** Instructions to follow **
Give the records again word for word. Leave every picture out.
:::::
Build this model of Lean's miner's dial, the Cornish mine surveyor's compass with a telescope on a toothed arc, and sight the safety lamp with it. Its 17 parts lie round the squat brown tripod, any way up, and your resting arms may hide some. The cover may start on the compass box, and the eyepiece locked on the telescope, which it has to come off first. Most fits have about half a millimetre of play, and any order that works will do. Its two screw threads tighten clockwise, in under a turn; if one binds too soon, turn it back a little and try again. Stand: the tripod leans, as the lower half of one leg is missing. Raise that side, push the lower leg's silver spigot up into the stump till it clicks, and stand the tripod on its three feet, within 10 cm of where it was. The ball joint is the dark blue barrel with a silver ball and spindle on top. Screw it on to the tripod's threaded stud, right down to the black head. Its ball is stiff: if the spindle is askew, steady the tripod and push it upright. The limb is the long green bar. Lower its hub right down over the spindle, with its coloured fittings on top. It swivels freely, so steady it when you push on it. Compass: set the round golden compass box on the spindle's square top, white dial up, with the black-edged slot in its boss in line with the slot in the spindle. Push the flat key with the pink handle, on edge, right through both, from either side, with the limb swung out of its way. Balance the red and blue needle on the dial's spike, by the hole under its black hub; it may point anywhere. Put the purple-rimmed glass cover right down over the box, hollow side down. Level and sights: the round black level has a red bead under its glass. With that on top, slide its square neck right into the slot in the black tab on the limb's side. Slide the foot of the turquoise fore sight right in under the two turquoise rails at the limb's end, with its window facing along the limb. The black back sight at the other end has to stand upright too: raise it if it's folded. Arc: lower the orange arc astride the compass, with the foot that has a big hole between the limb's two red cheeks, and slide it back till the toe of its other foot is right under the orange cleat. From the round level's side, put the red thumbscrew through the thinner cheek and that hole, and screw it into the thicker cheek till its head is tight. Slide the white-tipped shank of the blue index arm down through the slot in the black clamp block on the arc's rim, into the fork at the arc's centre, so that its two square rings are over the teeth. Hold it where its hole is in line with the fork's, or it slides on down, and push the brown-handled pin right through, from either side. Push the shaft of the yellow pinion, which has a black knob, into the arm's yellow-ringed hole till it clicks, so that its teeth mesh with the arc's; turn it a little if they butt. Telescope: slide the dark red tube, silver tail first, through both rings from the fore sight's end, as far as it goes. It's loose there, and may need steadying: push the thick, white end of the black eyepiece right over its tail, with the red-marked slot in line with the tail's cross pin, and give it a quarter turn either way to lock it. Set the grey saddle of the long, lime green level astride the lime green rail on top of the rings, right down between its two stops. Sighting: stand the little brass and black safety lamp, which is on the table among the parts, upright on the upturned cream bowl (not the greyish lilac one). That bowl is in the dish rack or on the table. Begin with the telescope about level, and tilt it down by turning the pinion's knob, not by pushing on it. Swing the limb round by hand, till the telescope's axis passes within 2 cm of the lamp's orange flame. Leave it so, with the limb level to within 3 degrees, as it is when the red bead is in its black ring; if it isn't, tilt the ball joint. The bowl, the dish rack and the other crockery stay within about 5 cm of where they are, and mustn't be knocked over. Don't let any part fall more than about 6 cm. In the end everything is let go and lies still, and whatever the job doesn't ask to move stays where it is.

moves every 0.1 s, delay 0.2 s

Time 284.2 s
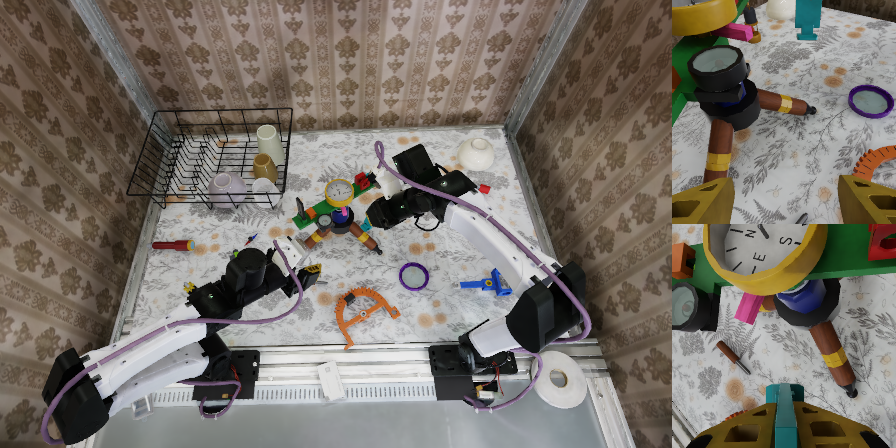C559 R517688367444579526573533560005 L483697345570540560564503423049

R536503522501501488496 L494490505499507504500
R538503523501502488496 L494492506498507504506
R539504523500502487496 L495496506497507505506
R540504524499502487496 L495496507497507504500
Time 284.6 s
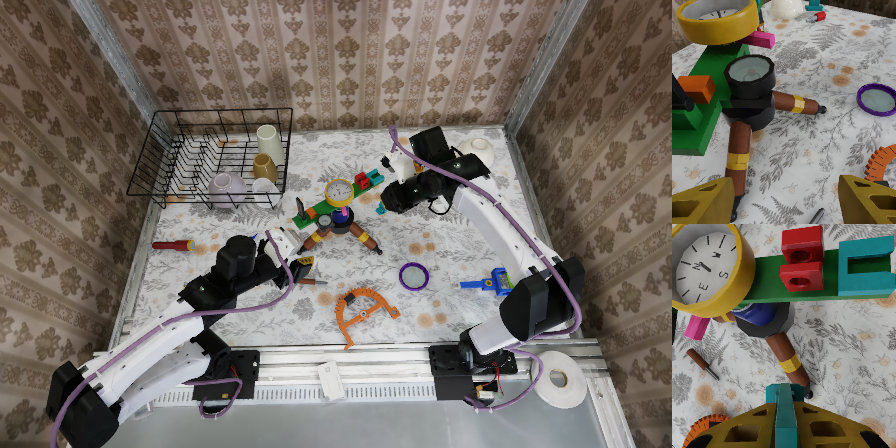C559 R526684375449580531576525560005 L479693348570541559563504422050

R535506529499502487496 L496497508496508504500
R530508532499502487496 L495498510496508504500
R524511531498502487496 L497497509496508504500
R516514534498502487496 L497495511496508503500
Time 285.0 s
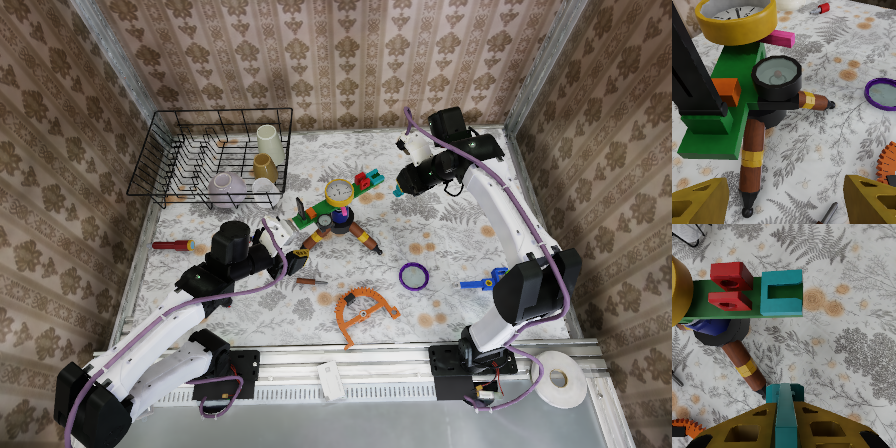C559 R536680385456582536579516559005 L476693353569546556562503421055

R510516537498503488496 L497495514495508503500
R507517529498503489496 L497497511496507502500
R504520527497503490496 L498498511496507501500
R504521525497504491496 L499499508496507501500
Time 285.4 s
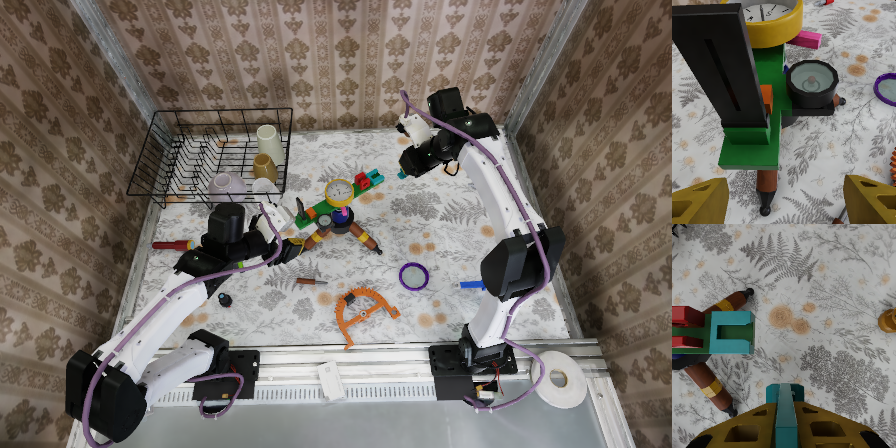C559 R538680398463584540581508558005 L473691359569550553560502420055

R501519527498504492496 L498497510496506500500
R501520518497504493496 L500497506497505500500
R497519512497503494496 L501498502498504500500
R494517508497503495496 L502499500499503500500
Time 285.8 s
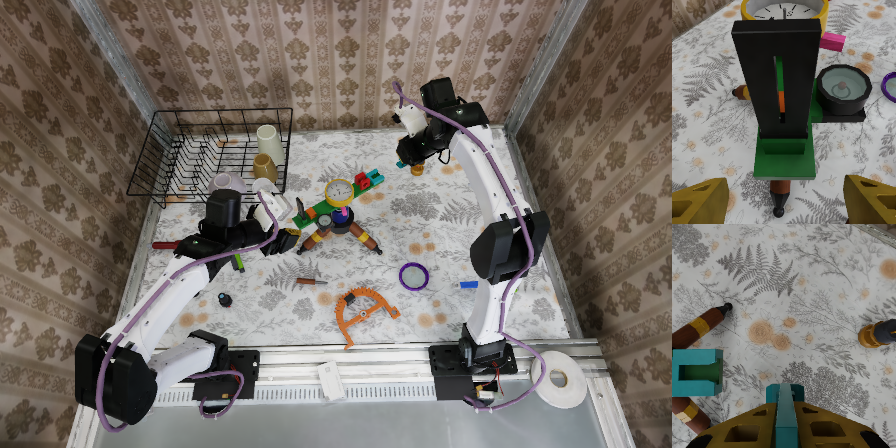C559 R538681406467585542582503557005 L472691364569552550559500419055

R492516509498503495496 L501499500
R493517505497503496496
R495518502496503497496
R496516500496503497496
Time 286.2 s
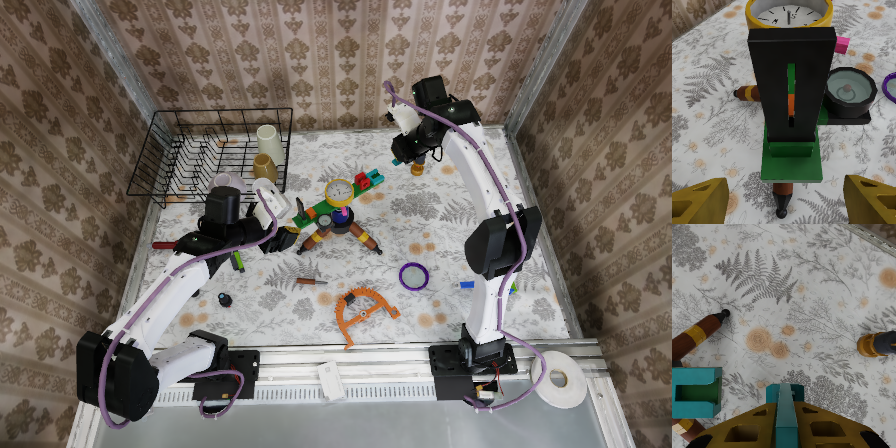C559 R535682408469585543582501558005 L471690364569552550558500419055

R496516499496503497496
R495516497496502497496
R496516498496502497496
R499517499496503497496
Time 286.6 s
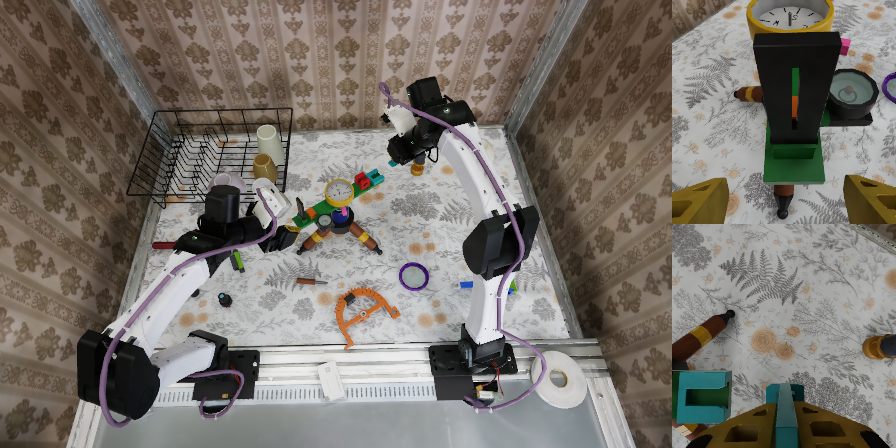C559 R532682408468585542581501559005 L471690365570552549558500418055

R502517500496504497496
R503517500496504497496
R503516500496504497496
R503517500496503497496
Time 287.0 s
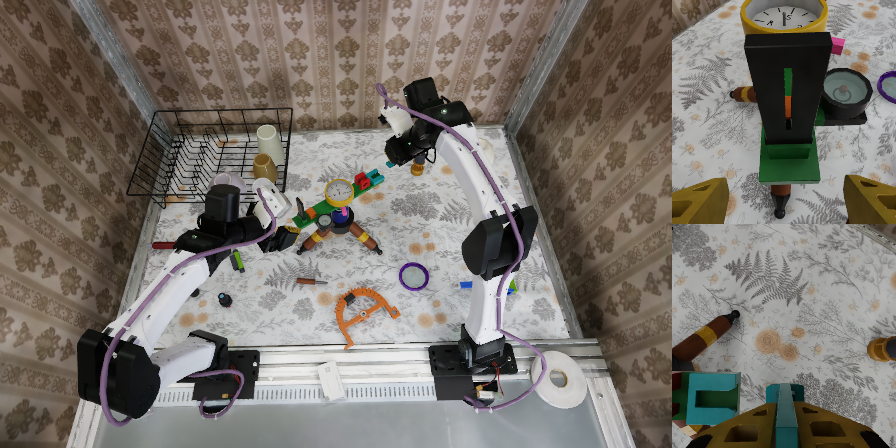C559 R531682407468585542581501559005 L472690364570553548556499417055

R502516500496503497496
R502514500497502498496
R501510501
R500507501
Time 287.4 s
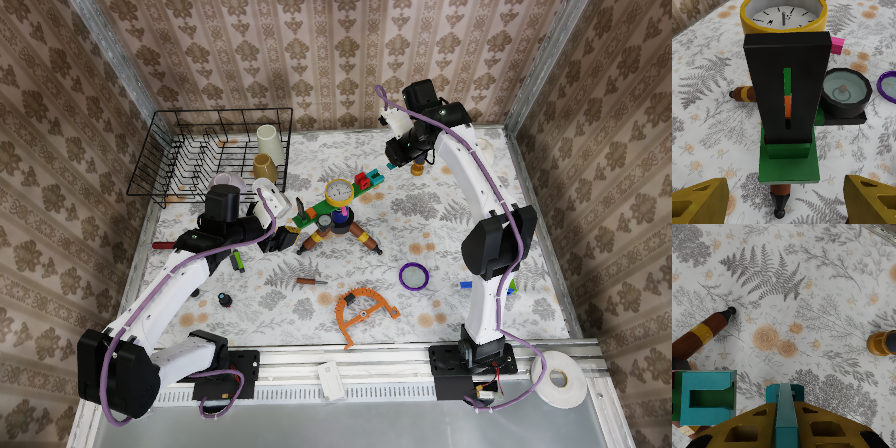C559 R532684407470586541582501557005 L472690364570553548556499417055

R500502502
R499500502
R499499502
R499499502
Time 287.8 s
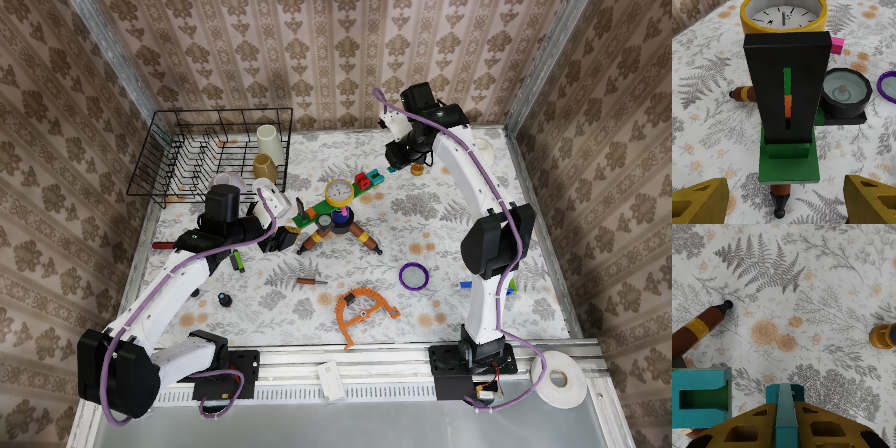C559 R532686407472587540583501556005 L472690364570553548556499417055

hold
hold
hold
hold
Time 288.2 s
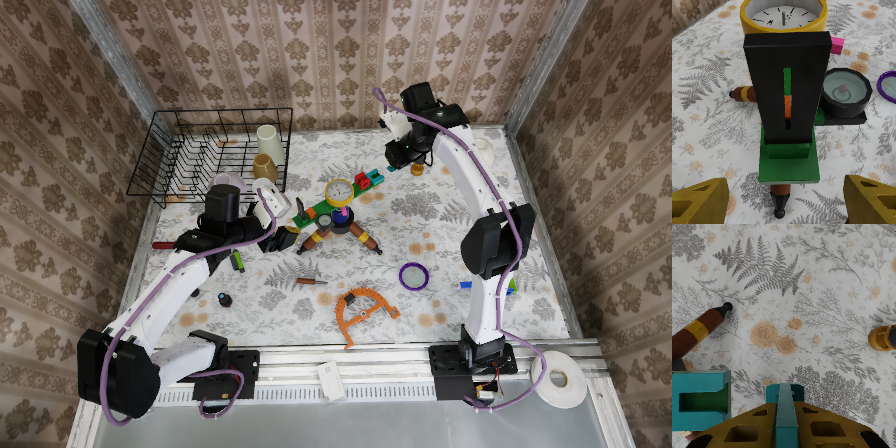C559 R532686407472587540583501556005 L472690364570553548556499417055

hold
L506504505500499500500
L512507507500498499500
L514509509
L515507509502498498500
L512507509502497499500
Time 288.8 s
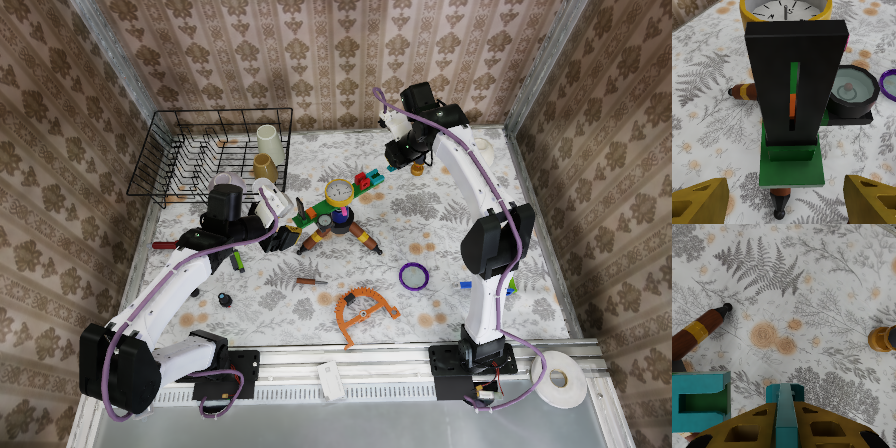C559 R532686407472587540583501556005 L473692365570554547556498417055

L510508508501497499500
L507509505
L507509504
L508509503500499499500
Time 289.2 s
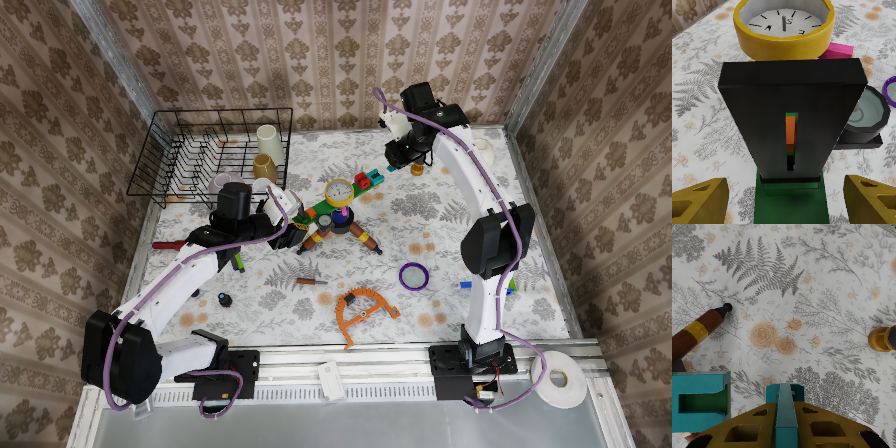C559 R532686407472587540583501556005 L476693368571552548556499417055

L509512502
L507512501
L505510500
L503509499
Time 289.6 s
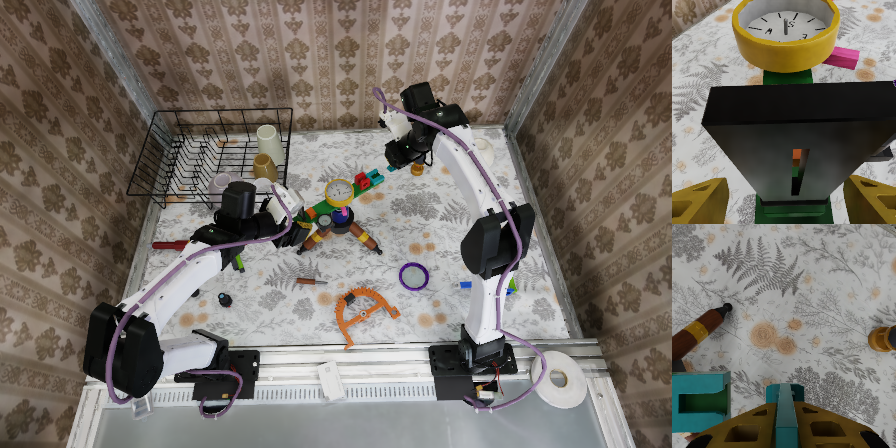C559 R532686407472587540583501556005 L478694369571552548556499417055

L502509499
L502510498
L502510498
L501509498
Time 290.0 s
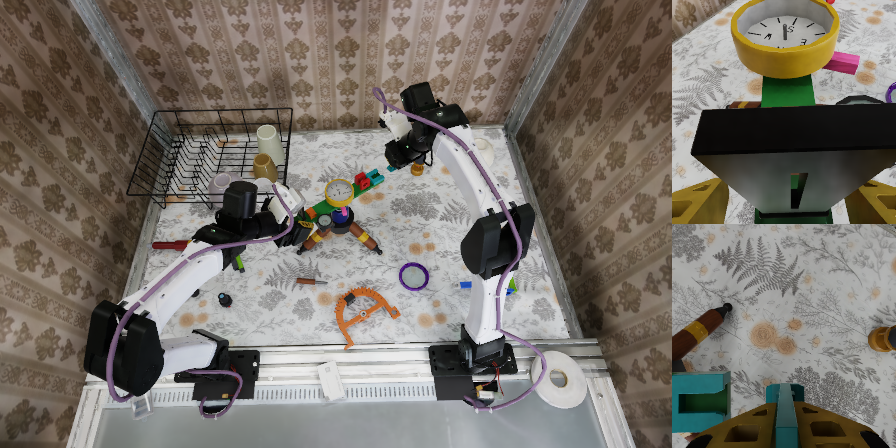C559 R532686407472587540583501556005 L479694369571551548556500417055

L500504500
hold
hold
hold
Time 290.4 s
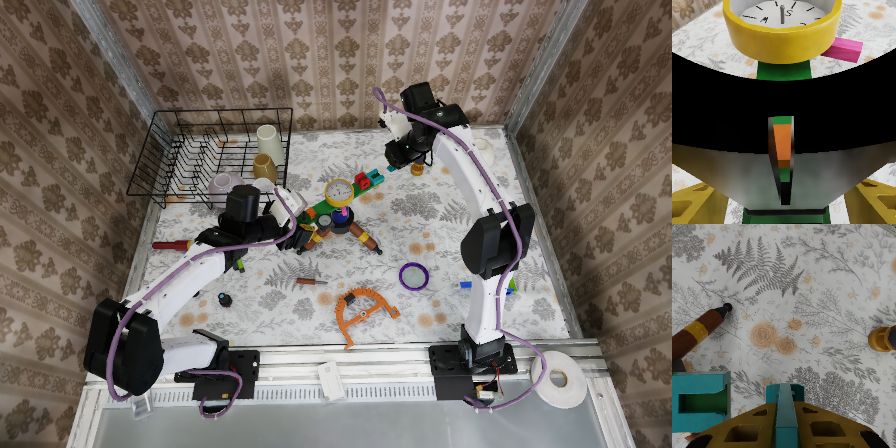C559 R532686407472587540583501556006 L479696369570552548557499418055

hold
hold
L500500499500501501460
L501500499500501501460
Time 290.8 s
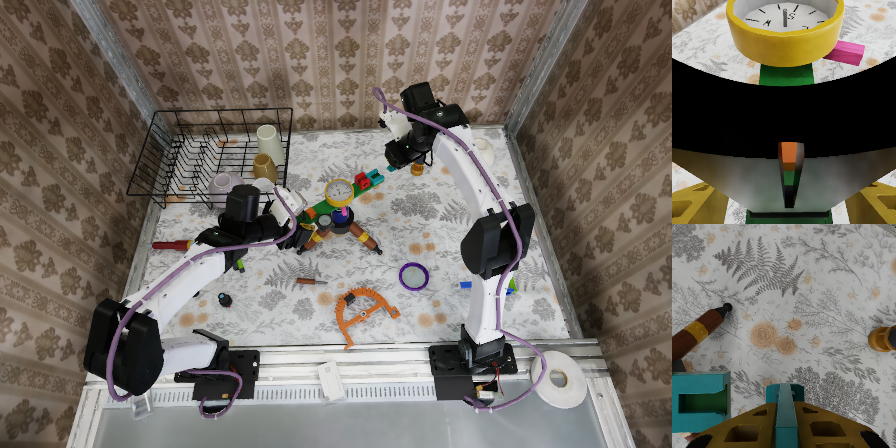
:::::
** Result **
Build this model of Lean's miner's dial, the Cornish mine surveyor's compass with a telescope on a toothed arc, and sight the safety lamp with it. Its 17 parts lie round the squat brown tripod, any way up, and your resting arms may hide some. The cover may start on the compass box, and the eyepiece locked on the telescope, which it has to come off first. Most fits have about half a millimetre of play, and any order that works will do. Its two screw threads tighten clockwise, in under a turn; if one binds too soon, turn it back a little and try again. Stand: the tripod leans, as the lower half of one leg is missing. Raise that side, push the lower leg's silver spigot up into the stump till it clicks, and stand the tripod on its three feet, within 10 cm of where it was. The ball joint is the dark blue barrel with a silver ball and spindle on top. Screw it on to the tripod's threaded stud, right down to the black head. Its ball is stiff: if the spindle is askew, steady the tripod and push it upright. The limb is the long green bar. Lower its hub right down over the spindle, with its coloured fittings on top. It swivels freely, so steady it when you push on it. Compass: set the round golden compass box on the spindle's square top, white dial up, with the black-edged slot in its boss in line with the slot in the spindle. Push the flat key with the pink handle, on edge, right through both, from either side, with the limb swung out of its way. Balance the red and blue needle on the dial's spike, by the hole under its black hub; it may point anywhere. Put the purple-rimmed glass cover right down over the box, hollow side down. Level and sights: the round black level has a red bead under its glass. With that on top, slide its square neck right into the slot in the black tab on the limb's side. Slide the foot of the turquoise fore sight right in under the two turquoise rails at the limb's end, with its window facing along the limb. The black back sight at the other end has to stand upright too: raise it if it's folded. Arc: lower the orange arc astride the compass, with the foot that has a big hole between the limb's two red cheeks, and slide it back till the toe of its other foot is right under the orange cleat. From the round level's side, put the red thumbscrew through the thinner cheek and that hole, and screw it into the thicker cheek till its head is tight. Slide the white-tipped shank of the blue index arm down through the slot in the black clamp block on the arc's rim, into the fork at the arc's centre, so that its two square rings are over the teeth. Hold it where its hole is in line with the fork's, or it slides on down, and push the brown-handled pin right through, from either side. Push the shaft of the yellow pinion, which has a black knob, into the arm's yellow-ringed hole till it clicks, so that its teeth mesh with the arc's; turn it a little if they butt. Telescope: slide the dark red tube, silver tail first, through both rings from the fore sight's end, as far as it goes. It's loose there, and may need steadying: push the thick, white end of the black eyepiece right over its tail, with the red-marked slot in line with the tail's cross pin, and give it a quarter turn either way to lock it. Set the grey saddle of the long, lime green level astride the lime green rail on top of the rings, right down between its two stops. Sighting: stand the little brass and black safety lamp, which is on the table among the parts, upright on the upturned cream bowl (not the greyish lilac one). That bowl is in the dish rack or on the table. Begin with the telescope about level, and tilt it down by turning the pinion's knob, not by pushing on it. Swing the limb round by hand, till the telescope's axis passes within 2 cm of the lamp's orange flame. Leave it so, with the limb level to within 3 degrees, as it is when the red bead is in its black ring; if it isn't, tilt the ball joint. The bowl, the dish rack and the other crockery stay within about 5 cm of where they are, and mustn't be knocked over. Don't let any part fall more than about 6 cm. In the end everything is let go and lies still, and whatever the job doesn't ask to move stays where it is.

moves every 0.1 s, delay 0.2 s

Time 284.2 s
C559 R517688367444579526573533560005 L483697345570540560564503423049

R536503522501501488496 L494490505499507504500
R538503523501502488496 L494492506498507504506
R539504523500502487496 L495496506497507505506
R540504524499502487496 L495496507497507504500
Time 284.6 s
C559 R526684375449580531576525560005 L479693348570541559563504422050

R535506529499502487496 L496497508496508504500
R530508532499502487496 L495498510496508504500
R524511531498502487496 L497497509496508504500
R516514534498502487496 L497495511496508503500
Time 285.0 s
C559 R536680385456582536579516559005 L476693353569546556562503421055

R510516537498503488496 L497495514495508503500
R507517529498503489496 L497497511496507502500
R504520527497503490496 L498498511496507501500
R504521525497504491496 L499499508496507501500
Time 285.4 s
C559 R538680398463584540581508558005 L473691359569550553560502420055

R501519527498504492496 L498497510496506500500
R501520518497504493496 L500497506497505500500
R497519512497503494496 L501498502498504500500
R494517508497503495496 L502499500499503500500
Time 285.8 s
C559 R538681406467585542582503557005 L472691364569552550559500419055

R492516509498503495496 L501499500
R493517505497503496496
R495518502496503497496
R496516500496503497496
Time 286.2 s
C559 R535682408469585543582501558005 L471690364569552550558500419055

R496516499496503497496
R495516497496502497496
R496516498496502497496
R499517499496503497496
Time 286.6 s
C559 R532682408468585542581501559005 L471690365570552549558500418055

R502517500496504497496
R503517500496504497496
R503516500496504497496
R503517500496503497496
Time 287.0 s
C559 R531682407468585542581501559005 L472690364570553548556499417055

R502516500496503497496
R502514500497502498496
R501510501
R500507501
Time 287.4 s
C559 R532684407470586541582501557005 L472690364570553548556499417055

R500502502
R499500502
R499499502
R499499502
Time 287.8 s
C559 R532686407472587540583501556005 L472690364570553548556499417055

hold
hold
hold
hold
Time 288.2 s
C559 R532686407472587540583501556005 L472690364570553548556499417055

hold
L506504505500499500500
L512507507500498499500
L514509509
L515507509502498498500
L512507509502497499500
Time 288.8 s
C559 R532686407472587540583501556005 L473692365570554547556498417055

L510508508501497499500
L507509505
L507509504
L508509503500499499500
Time 289.2 s
C559 R532686407472587540583501556005 L476693368571552548556499417055

L509512502
L507512501
L505510500
L503509499
Time 289.6 s
C559 R532686407472587540583501556005 L478694369571552548556499417055

L502509499
L502510498
L502510498
L501509498
Time 290.0 s
C559 R532686407472587540583501556005 L479694369571551548556500417055

L500504500
hold
hold
hold
Time 290.4 s
C559 R532686407472587540583501556006 L479696369570552548557499418055

hold
hold
L500500499500501501460
L501500499500501501460
Time 290.8 s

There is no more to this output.